There is no placebo arm in an open-label extension because the earlier part of the trial has shown a lot of potential.

The patient wasn’t the only one to die. The health publication Stat reported that an investigator told them about the death of another participant who had bleeding in the brain that was related to the drug. In that case, the drugmaker pointed to other possible factors.

According to the research, about 2.5% of trial participants had a side effect which was called ARIA-e and it involved swelling in the brain. None of the participants who got a placebo had that.
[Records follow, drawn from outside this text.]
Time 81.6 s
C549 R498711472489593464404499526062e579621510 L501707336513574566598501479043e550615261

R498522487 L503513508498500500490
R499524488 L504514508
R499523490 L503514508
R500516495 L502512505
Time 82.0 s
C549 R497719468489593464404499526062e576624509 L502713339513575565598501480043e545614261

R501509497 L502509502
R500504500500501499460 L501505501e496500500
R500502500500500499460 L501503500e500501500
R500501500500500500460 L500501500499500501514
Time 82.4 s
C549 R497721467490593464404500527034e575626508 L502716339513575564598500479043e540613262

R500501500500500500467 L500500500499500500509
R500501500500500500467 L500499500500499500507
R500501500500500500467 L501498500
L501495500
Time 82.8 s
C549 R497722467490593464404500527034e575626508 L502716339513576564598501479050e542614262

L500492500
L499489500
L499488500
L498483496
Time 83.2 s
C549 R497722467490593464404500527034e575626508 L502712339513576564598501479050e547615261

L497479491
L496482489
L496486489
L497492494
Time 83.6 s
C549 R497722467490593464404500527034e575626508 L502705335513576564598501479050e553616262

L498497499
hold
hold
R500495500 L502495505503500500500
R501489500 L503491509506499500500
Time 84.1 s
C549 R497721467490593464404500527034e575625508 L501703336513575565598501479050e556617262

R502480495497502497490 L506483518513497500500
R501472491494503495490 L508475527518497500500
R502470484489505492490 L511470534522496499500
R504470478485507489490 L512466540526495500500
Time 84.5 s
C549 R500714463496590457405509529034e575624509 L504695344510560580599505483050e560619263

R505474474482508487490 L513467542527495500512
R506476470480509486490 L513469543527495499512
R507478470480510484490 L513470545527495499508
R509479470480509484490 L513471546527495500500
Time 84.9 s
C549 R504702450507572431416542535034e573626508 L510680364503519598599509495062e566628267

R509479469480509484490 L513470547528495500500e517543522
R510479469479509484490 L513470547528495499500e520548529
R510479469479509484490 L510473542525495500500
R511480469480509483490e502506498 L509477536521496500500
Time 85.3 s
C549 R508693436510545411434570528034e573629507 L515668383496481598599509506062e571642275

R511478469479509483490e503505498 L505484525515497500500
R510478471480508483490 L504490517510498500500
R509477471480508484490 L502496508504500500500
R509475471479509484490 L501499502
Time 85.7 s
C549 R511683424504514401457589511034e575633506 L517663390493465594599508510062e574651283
“The extensive number and variation in sizes of the cerebral hemorrhages in this patient would be unusual as a complication of t-PA solely related to cerebrovascular amyloid,” the report says. The combination of clot-busting drug with lecanemab may have led to cerebral hemorrhages.

The patient became very agitated after the doctors gave them a medicine to control the bleeding. The patient also had frequent nonconvulsive seizures.

After three days in the hospital, the person got a tube in their windpipe to help them breathe. The patient died even after supportive care.

A report said that an autopsy showed that the patient had a lot of brain bleeding and amyloid deposits in their brain, which was probably the cause of the hemorrhage.

Source: https://www.cnn.com/2023/01/04/health/lecanemab-trial-report/index.html

The FDA’s decision on lecanemab for patients with t-PA have been reported by a behavioral neurologist

It was an effort to provide data to the medical and scientific community, which is why the authors of the report were not interview by CNN.

The doctors also write in the response that other patients who have gotten t-PA have died with these amyloid deposits within blood vessels in the brain.

Sharon Cohen is a behavioral neurologist who is involved with Alzheimer’s patients at the Toronto Memory Program and is an investigator in the lecanemab trial.

The drug’s safety appears to be acceptable, she said. It seems reasonable and it is within the range of adverse events that we expected.

She said that the FDA could make a decision on whether or not to approve the treatment for someone who is taking anticoagulants and has other risk factors for hemorrhaging.